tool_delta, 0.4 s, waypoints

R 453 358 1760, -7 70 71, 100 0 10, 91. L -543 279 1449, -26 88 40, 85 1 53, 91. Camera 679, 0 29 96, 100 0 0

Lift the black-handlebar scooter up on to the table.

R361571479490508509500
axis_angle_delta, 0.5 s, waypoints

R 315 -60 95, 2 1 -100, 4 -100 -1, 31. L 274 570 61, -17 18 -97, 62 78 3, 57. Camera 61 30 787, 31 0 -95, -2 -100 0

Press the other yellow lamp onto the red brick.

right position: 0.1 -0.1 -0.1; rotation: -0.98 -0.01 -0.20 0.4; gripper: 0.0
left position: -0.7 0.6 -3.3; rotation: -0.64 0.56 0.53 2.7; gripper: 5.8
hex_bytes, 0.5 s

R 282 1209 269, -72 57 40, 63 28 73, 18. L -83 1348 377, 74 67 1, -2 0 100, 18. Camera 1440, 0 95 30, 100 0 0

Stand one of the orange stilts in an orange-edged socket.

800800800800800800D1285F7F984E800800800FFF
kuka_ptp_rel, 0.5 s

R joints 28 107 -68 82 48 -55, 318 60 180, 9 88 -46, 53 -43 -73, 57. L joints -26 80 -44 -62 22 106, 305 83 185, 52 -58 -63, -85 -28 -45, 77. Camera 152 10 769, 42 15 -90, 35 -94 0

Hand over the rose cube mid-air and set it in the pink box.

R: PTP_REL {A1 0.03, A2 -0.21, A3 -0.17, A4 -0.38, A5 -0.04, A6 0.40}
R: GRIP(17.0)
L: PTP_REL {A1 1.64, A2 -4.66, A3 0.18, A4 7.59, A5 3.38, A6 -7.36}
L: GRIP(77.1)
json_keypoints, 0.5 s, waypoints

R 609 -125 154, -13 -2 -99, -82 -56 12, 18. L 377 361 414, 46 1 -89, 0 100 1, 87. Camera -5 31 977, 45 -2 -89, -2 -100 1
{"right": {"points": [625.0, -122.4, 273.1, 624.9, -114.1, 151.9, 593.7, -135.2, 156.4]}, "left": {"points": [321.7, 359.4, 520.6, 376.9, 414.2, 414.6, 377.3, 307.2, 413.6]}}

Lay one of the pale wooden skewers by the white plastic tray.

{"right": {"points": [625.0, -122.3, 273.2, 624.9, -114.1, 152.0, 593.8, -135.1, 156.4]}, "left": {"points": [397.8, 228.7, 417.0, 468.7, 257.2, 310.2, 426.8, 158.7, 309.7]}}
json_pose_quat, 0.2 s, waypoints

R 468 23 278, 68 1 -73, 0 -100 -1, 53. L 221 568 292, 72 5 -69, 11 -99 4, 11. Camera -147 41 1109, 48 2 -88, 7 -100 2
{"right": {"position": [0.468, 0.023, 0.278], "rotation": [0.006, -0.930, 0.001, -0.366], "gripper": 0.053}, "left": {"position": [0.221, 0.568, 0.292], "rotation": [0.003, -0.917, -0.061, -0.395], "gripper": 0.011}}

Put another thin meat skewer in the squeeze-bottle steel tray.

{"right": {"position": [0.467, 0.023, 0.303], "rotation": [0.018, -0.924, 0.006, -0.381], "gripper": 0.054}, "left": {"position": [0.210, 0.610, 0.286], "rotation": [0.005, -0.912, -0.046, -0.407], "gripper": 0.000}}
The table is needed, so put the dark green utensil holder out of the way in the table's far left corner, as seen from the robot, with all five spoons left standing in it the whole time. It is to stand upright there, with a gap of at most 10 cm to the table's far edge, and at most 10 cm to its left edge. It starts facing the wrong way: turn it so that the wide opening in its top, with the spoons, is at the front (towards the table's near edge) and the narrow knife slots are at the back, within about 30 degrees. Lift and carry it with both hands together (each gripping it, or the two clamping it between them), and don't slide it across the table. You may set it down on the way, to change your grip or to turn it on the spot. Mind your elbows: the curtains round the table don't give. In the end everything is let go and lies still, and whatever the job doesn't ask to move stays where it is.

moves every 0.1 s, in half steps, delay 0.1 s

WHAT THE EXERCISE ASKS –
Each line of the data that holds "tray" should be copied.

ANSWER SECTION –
Lay one of the pale wooden skewers by the white plastic tray.
Put another thin meat skewer in the squeeze-bottle steel tray.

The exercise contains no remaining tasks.